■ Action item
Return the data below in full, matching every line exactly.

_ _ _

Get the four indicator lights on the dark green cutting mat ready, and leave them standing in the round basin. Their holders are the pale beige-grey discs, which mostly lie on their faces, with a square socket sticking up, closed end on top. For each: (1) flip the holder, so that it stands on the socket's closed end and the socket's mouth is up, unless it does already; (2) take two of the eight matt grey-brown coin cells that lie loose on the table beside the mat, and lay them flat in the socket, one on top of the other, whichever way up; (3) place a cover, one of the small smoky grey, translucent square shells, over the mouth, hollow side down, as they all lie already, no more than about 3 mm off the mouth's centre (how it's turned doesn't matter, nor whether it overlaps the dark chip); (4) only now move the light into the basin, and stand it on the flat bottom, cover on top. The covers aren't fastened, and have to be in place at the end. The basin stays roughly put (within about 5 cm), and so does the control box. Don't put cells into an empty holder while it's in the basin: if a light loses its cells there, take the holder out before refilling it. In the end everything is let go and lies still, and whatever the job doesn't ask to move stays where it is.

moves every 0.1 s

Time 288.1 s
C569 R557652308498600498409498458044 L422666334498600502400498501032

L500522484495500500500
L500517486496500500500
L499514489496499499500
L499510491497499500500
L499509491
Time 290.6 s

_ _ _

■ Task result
Get the four indicator lights on the dark green cutting mat ready, and leave them standing in the round basin. Their holders are the pale beige-grey discs, which mostly lie on their faces, with a square socket sticking up, closed end on top. For each: (1) flip the holder, so that it stands on the socket's closed end and the socket's mouth is up, unless it does already; (2) take two of the eight matt grey-brown coin cells that lie loose on the table beside the mat, and lay them flat in the socket, one on top of the other, whichever way up; (3) place a cover, one of the small smoky grey, translucent square shells, over the mouth, hollow side down, as they all lie already, no more than about 3 mm off the mouth's centre (how it's turned doesn't matter, nor whether it overlaps the dark chip); (4) only now move the light into the basin, and stand it on the flat bottom, cover on top. The covers aren't fastened, and have to be in place at the end. The basin stays roughly put (within about 5 cm), and so does the control box. Don't put cells into an empty holder while it's in the basin: if a light loses its cells there, take the holder out before refilling it. In the end everything is let go and lies still, and whatever the job doesn't ask to move stays where it is.

moves every 0.1 s

Time 288.1 s
C569 R557652308498600498409498458044 L422666334498600502400498501032

L500522484495500500500
L500517486496500500500
L499514489496499499500
L499510491497499500500
L499509491
Time 290.6 s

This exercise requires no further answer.